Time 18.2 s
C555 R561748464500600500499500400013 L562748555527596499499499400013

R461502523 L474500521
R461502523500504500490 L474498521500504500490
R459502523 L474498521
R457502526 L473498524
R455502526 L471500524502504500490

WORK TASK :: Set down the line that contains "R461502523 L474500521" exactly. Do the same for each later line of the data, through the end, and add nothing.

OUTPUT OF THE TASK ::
R461502523 L474500521
R461502523500504500490 L474498521500504500490
R459502523 L474498521
R457502526 L473498524
R455502526 L471500524502504500490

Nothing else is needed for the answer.